Он подошел к столу и, ласкаясь, обхватил
предмет руками, как будто гладил пастушьего пса, затем открыл крышку маленьким ключиком, но вновь опустил ее, прежде чем я успел осмотреть внутренность его.
— Я расскажу вам историю и сделаю краткий обзор нитей этого небольшого сюжета, — сказал он. — Изготовив и отполировав сундучок, я задумался, что же мне в нем хранить, и вообще, на что мне его применить. Сперва я подумал о вестушках от невестушки, тех, что на голубой бумаге с сильным запахом, но, подумав, решил, что это было бы, в конце-то концов, не что иное, как святотатство, потому что в них было не одно соленое словцо, в писмецах-то этих.
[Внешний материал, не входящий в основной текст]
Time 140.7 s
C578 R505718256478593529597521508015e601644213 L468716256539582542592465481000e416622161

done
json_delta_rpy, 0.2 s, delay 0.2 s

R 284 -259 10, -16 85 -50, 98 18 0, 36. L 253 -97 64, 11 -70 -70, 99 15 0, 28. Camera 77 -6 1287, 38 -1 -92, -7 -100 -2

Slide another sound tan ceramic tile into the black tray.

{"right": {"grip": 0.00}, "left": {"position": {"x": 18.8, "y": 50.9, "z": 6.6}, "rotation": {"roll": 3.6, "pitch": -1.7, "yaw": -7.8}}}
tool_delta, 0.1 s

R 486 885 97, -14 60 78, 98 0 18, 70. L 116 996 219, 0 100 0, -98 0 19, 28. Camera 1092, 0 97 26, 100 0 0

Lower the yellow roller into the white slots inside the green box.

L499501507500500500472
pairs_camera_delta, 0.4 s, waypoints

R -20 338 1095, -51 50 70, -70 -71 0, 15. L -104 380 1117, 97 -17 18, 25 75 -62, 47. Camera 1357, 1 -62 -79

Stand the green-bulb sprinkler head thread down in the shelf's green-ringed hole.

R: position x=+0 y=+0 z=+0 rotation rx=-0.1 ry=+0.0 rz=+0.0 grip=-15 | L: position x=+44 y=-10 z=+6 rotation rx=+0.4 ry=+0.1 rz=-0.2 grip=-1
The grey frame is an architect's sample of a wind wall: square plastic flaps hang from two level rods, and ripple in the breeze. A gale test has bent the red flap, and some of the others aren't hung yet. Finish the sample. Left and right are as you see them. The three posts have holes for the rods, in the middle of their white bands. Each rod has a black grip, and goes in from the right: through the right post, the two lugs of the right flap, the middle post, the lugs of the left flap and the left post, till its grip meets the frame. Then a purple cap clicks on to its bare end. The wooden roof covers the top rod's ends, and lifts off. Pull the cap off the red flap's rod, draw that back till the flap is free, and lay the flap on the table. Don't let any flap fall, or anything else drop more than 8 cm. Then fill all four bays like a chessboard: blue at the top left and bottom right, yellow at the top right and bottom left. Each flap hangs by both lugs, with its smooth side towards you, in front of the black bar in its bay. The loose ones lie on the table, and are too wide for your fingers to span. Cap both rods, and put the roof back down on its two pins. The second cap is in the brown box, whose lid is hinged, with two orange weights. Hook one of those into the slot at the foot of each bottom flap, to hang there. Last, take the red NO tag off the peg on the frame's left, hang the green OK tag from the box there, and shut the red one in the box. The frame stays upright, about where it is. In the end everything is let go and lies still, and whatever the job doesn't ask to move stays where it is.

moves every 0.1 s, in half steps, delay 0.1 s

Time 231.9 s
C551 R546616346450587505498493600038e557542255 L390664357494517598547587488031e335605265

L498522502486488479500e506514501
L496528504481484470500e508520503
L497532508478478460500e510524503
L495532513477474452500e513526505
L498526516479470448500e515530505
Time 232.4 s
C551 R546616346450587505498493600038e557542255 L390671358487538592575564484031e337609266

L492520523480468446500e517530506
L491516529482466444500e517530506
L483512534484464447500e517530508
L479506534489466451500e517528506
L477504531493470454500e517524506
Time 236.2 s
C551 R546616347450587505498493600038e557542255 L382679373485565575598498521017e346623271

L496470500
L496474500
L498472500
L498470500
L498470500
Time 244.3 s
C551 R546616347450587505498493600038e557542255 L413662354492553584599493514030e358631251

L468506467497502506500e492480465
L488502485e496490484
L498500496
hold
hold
Вы постигаете уклон моих наблюдений?
— Постигаю, — ответил я.
— Еще имелись запонки, и эмалевая бляха, и мой парадный железный карандаш с винтиком на конце для выдавливания острия, тонкая вещь, исполненная механизмов, и подарок из Саутпорта. Все эти вещи — что называется, образцы века машин.
— Они противоречили бы духу сундучка, — сказал я.
— Да, это они бы делали. Потом еще была моя бритва и запасная челюсть на случай, если мне случайно преподнесут по морде при исполнении служебных обязанностей.
— Но не их же.
— Не их же. Еще были мои дипломы, и денежки мои, и картинка Петра-отшельника, и бронзовые штуки со штрипками, которые я нашел как-то ночью на дороге у дома Мэтью О'Карахана. Но и не их тоже.
— Это трудная головоломка, — сказал я.
— В конце концов я пришел к заключению, что лишь один образ действий примирит меня с моей собственной частной совестью.
— Здорово, что вы вообще нашли верный ответ, — возразил я.
— Я решил в душе, — сказал Мак-Кружкин, — что одна лишь единственно правильная вещь может содержаться в сундучке — другой сундучок того же изготовления, но меньше по кубической размерности.
Это очень компетентная мастерская работа сказал я, стараясь говорить его языком.
Он подошел к маленькому сундучку, и вновь открыл его, и просунул в него руки боком, как плоские пластины или как плавники у рыбы, и вынул из него сундучок меньшего размера, но напоминающий свой материнский сундук всеми подробностями вида и измерений. Он был столь прелестно безошибочен, что я едва не задохнулся. Я подошел, и потрогал его, и накрыл ладонью, чтобы узнать, насколько велика его малость. Медные его части блестели, как солнце на море, а цвет дерева был густо глубокой густоты, каким бывает цвет, углубленный и смягченный лишь годами. Я слегка ослабел от смотрения на него, сел на стул и, чтобы притвориться, будто меня ничто не беспокоит, стал насвистывать «Подтяжками тренькал старик».
Мак-Кружкин улыбнулся мне гладкой нечеловеческой улыбкой.
— Может, вы и приехали на не-велосипеде, — сказал он, — но это еще не говорит о том, что вы все знаете.
— Эти сундучки, — сказал я, — так похожи друг на друга, что я не верю, что они вообще тут есть, поскольку так верить легче, чем наоборот. И все-таки это самые чудесные две веши, какие я когда-либо видел.
— Я их делал два года, — сказал Мак-Кружкин.
— Что в маленьком? — спросил я.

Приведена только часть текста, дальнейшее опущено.